这声音把我吓了一跳,不用想也知道秦文泽又在念经了,正好趁杜小生在,得赶紧给他看看怎么回事。
不用我提醒,杜小生便弯下身,把秦文泽的脑袋从他两腿间拔了出来。声音清晰了很多,这种声音就像一群蚂蚁在我耳边嘶磨,让我奇痒难忍。
杜小生直接翻开秦文泽的下嘴唇,只见一只指甲盖大小的黑色甲虫从他舌头底下钻出来,随着甲虫离开秦文泽的舌头,秦文泽念叨我名字的声音也消失不见。
小甲虫爬行的速度很快,顺着杜小生掰秦文泽嘴唇的手爬了上去。杜小生立即松开手,找准时机另一只手迅速探过去,捏住正在往杜小生脸上爬的小甲虫。
小甲虫被杜小生捏在手里,六条腿还在四处乱蹬。杜小生把虫子放到眼前,仔细观察了一阵,表情渐渐凝重起来。我见此问道:“那是什么东西?”
杜小生的眼睛还是盯着那只虫子,嘴上说道:“这是辞母,推辞的辞,母亲的母。它的壳上有一层薄翼,躲在人的舌头下面,通过翅膀振动发出人类的语言。但是时间一久,它就会把人体的血液吸干。凭你的能力,还是离这小东西远点。真不知道你这个一无所知的人是怎么活在这个世界上的,我要是你的话,找个水池淹死自己得了。”
看他还有心情和我开玩笑,我心里的重石一下轻了许多,看来事情不是很严重。我把地上的秦文泽扶起来,便见他一阵咳嗽,看来那虫子一出去他就已经醒了。我帮秦文泽拍拍后背,直到他不再咳嗽为止。秦文泽醒来后很虚弱,眼睛睁开都很困难,嘴长了半天才说出一个字:“水”
我连忙从他包里翻出一瓶水给他,他喝过后好了许多,虽然看上去还是很虚弱,但行走应该已经不成问题了。我们只不过分开了一会儿,他怎么就变成这样了?我想着便问了出来。

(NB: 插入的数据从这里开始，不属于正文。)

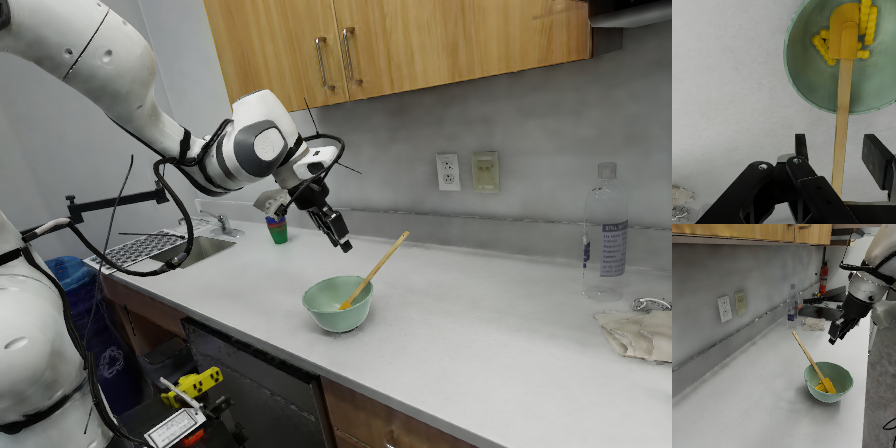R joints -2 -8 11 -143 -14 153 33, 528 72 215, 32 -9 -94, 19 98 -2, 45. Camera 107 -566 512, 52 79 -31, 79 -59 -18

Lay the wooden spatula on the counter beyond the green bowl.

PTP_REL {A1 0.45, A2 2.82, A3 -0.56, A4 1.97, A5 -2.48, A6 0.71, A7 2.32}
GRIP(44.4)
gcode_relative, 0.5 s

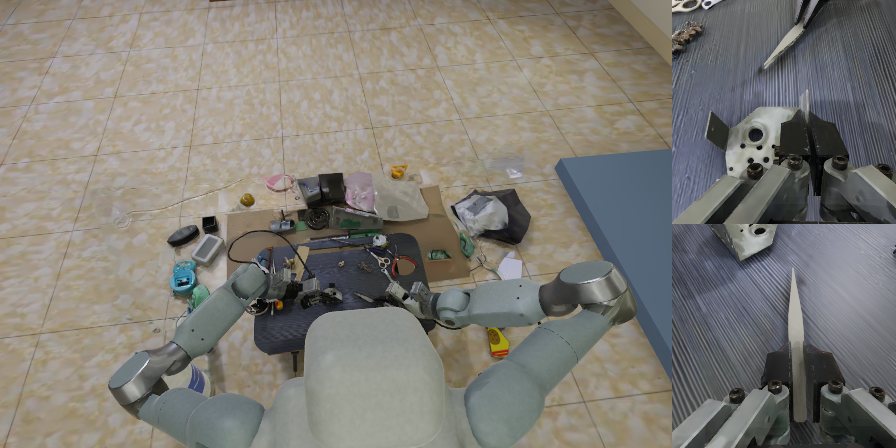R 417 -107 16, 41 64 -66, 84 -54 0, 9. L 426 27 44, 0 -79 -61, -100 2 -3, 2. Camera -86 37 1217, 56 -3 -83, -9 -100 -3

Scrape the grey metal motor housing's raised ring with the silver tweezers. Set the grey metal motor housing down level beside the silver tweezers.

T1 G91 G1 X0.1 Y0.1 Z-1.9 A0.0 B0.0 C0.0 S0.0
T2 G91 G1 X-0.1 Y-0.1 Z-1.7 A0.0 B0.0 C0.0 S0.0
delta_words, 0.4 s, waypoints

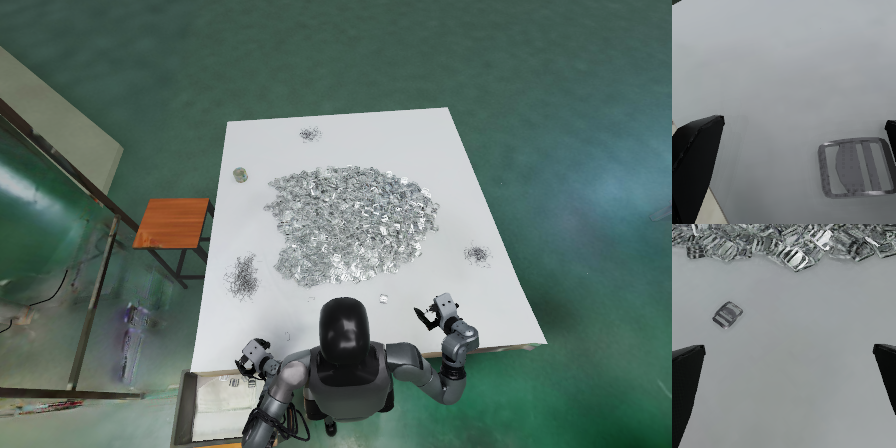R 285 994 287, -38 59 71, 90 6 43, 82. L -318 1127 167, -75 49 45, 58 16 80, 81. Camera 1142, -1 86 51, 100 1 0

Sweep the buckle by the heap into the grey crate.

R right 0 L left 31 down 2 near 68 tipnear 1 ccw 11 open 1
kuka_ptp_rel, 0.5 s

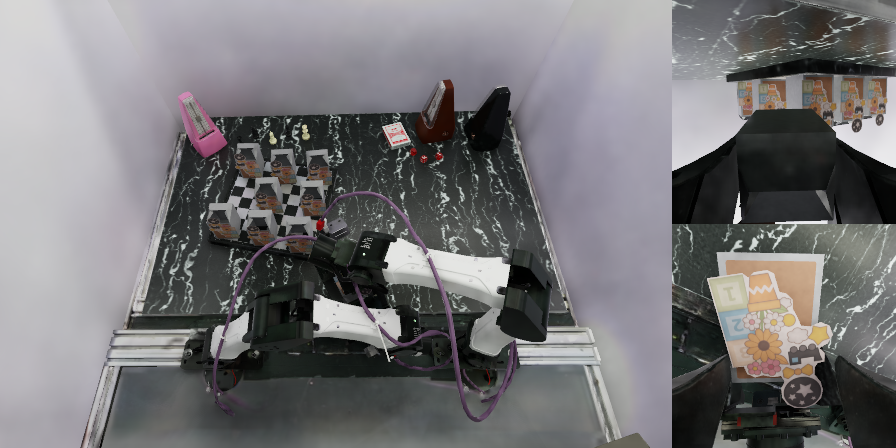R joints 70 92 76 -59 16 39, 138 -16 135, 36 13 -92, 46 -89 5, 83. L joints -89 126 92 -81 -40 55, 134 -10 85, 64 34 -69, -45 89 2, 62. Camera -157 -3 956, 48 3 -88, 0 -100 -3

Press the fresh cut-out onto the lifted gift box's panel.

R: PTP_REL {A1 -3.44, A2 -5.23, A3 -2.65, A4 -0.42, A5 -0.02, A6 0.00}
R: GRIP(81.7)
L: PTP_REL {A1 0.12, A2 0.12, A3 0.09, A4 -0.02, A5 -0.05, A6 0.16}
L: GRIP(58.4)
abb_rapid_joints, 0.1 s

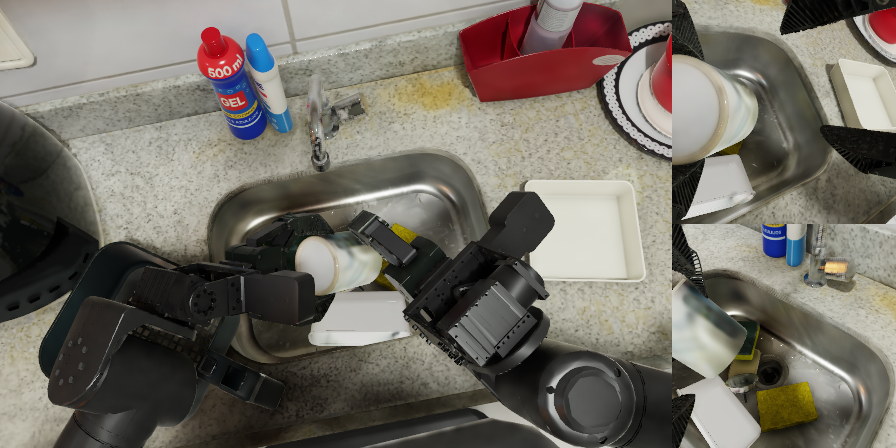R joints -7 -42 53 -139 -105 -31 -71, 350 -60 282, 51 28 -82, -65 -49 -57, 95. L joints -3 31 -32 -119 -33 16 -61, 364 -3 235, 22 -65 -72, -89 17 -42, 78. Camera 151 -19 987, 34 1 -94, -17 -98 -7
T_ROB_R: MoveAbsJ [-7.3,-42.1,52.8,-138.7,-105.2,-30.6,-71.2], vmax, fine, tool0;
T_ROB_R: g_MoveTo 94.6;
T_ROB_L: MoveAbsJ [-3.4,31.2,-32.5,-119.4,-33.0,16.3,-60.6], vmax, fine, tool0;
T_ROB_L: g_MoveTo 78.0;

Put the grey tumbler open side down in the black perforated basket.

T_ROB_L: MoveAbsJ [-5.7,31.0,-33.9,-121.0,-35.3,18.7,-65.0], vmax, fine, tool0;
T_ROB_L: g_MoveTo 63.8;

秦文泽无可奈何地苦笑了一下,估计在想怎么回答我。还没等他开口便听见杜小生说道:“他被辞母吸了很多血和体内的水分,如果再晚一点发现的话,他就成干尸了。”
杜小生一开口,秦文泽才知道他也在这里,惊异道:“您也在那我们赶紧去找当家的!”说着就撑起身子站起来。
我见他神采奕奕的样子,就不再像搀扶老爷爷一样扶着他。杜小生点点头,便不再跟我们说话,径自朝一面墙走去。秦文泽的眼睛没开慧眼,看到的还是一片黑暗,我只能拉着他的胳膊跟在杜小生后面。
眼看着杜小生就要撞到那面墙,他却一闪身钻了进去,消失得无影无踪。我看的目瞪口呆,站在原地不知要不要跟进去。秦文泽见我不走了,问道:“怎么了?”
我回了句没事,抬起腿探了探路,发现自己也能穿过那面墙后,才不再迟疑,直接钻了过去。一进去就看见正在墙后面等着我们的杜小生有些不耐烦地看着我。我视若无睹,绕过去去看后面的景象。
这里同样也是一间石室,不同的是石室中央放着一口棺材,那棺材是木制的,早已腐烂不堪。
我问:“这是谁的棺材?”
杜小生淡淡道:“尉缭。”
我哑然失色,本以为墓主人尉缭的棺材不是金制的也应该是楠木,没想到却是一种很普通的棺材,让我一时没有反应过来。
秦文泽这时才知道我能看见东西,问道:“等一下,陈枭你能看见东西?为什么我这还是黑的?我不会瞎了吧”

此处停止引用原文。